PRINCIPLES BEHIND THE ISSUES TO
BE ADDRESSED

  1. Self-Help

As immigrant women, we feel we have done a great deal over the past four or five years to improve our situation on our own as volunteers. Across the country, we have created what we consider to be highly inventive programs to address problems that immigrant women face at the grassroots level.

  1. Partnership and Accountability

To resolve some of the problems faced by immigrant women today, we would like to work in partnership with the federal and provincial governments, with community colleges and school boards, with unions, social agencies, and mainstream women's organizations. Many of the questions we will address require joint action on the part of players in different jurisdictions and in the private sector. We do not want to be acted upon. We want to work in concert with you.

  1. Integration not Ghettoization

Across the country, immigrants, whether women or men, have been seen as the preserve of separate departments. At the federal level, for example, immigrants are made to feel that they are the primary responsibility of Multiculturalism and to a lesser extent of the Immigrant Settlement and Adaptation Program at Employment and Immigration. We believe that this approach marginalize immigrant and visible minority women.

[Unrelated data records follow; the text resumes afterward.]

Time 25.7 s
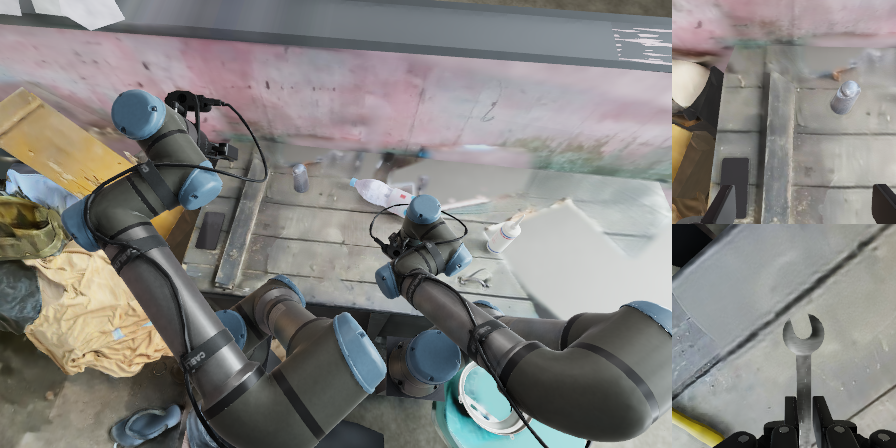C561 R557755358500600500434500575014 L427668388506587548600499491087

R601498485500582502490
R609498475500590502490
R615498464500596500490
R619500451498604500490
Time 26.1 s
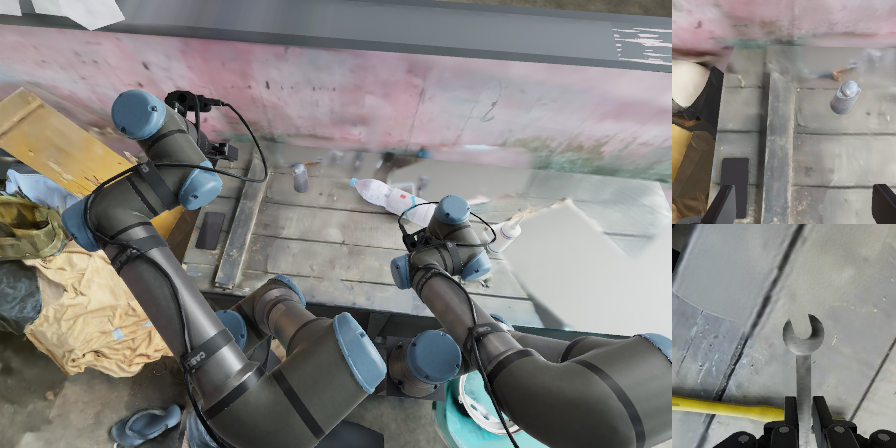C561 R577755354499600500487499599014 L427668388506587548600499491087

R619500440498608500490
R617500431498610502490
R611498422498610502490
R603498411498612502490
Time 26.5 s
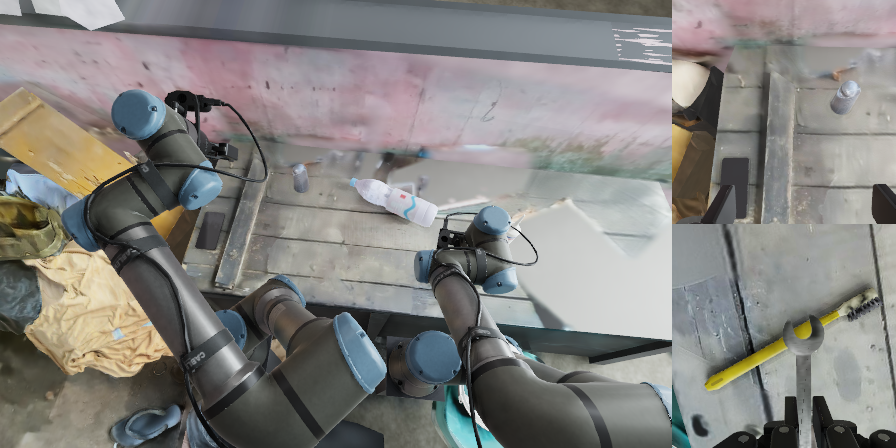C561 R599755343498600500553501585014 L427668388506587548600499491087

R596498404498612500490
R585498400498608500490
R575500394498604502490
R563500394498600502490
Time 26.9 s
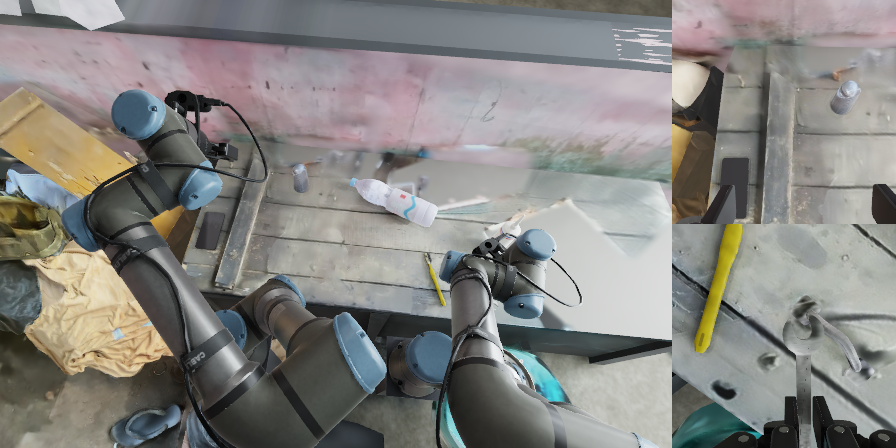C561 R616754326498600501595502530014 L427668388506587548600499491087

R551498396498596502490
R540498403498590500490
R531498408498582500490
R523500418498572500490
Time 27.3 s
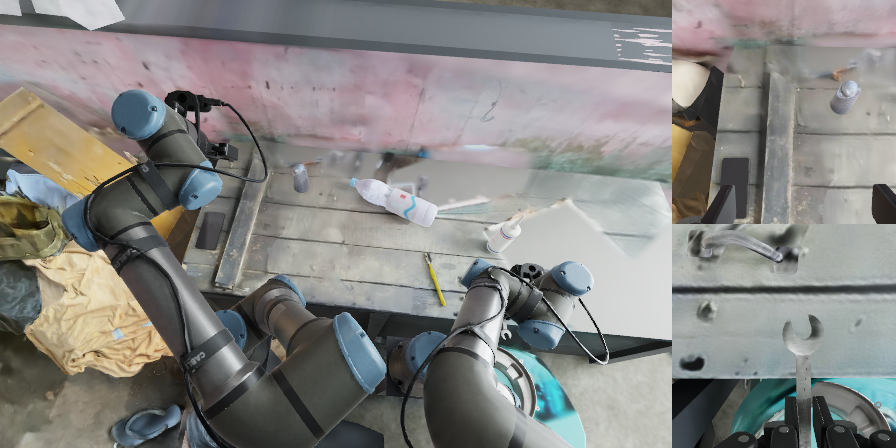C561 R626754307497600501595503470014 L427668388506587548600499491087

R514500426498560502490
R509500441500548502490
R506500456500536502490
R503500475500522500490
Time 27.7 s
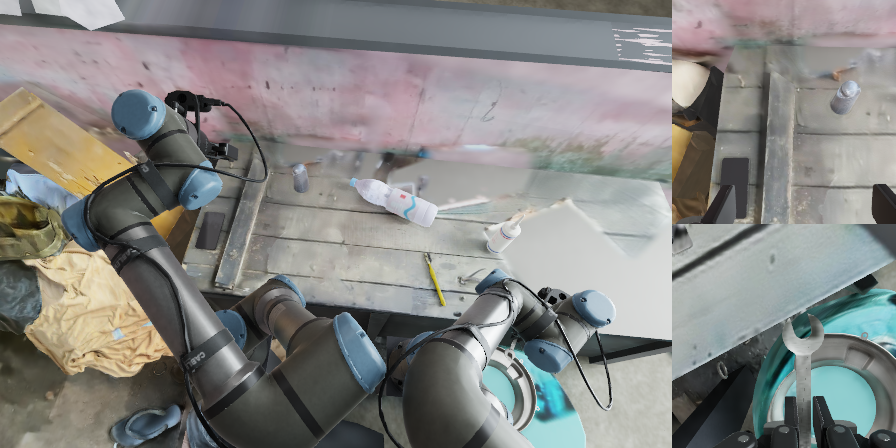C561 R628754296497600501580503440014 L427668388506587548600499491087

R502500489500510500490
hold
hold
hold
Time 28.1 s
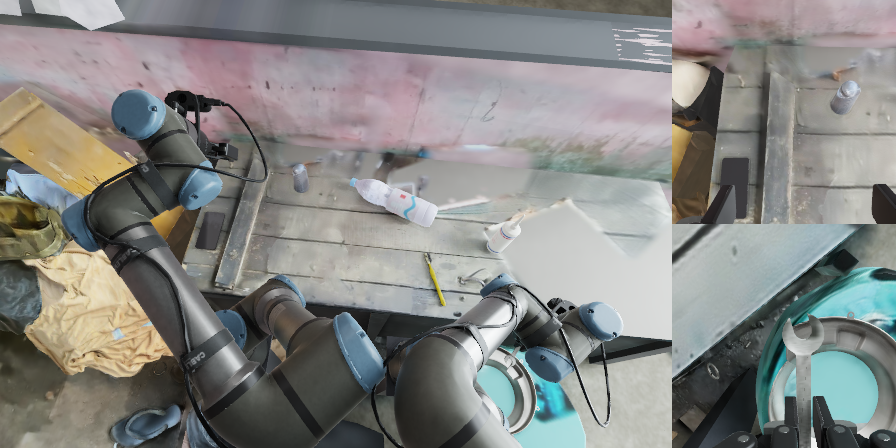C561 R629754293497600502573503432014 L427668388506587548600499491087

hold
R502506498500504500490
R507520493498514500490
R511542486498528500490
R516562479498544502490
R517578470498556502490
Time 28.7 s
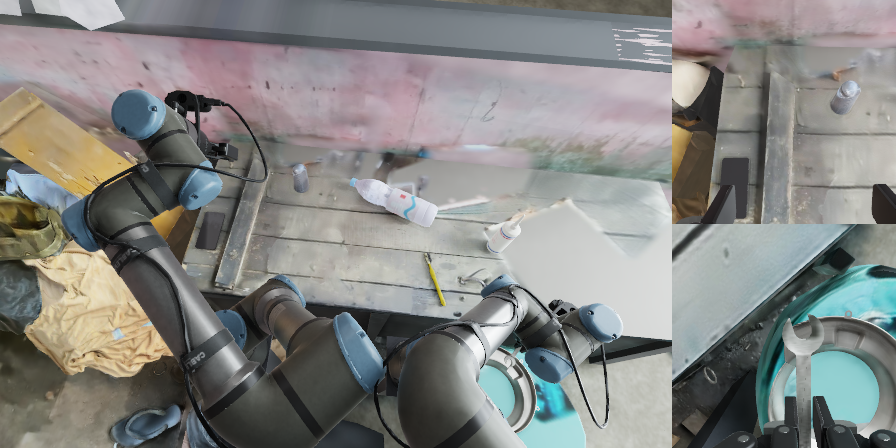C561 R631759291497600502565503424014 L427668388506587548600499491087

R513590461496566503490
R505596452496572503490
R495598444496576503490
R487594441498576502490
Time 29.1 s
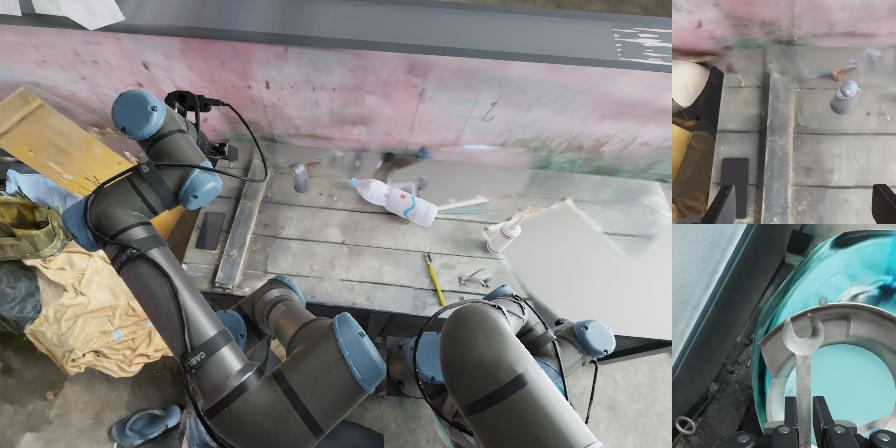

We face special problems, but they should be addressed not only by Multiculturalism and Employment and Immigration, but also by the Women's Program of Secretary of State, by Status of Women Canada, by the Women's Bureau of Labour Canada, by Health and Welfare and so on.

  1. Concern for the Most Disadvantaged

In our presentation, we focus upon the most disadvantaged immigrant women in our society. In Canada, immigrant women tend to be concentrated into two groups: the highly-educated who enter the country with special skills usually as independent immigrants; and the semi-skilled and unskilled who enter in the sponsored category. Both groups face problems.

Studies show that one-third of immigrant women work in the low-wage sector where they emerge clearly as the most disadvantaged group in the overall labour force.

It is true that immigrants do have substantial representation in high status occupations (about 19%). However, studies show that, because their qualifications are often not recognized, and because of discrimination, many work in menial jobs for an unusually long period of time when they first arrive in Canada.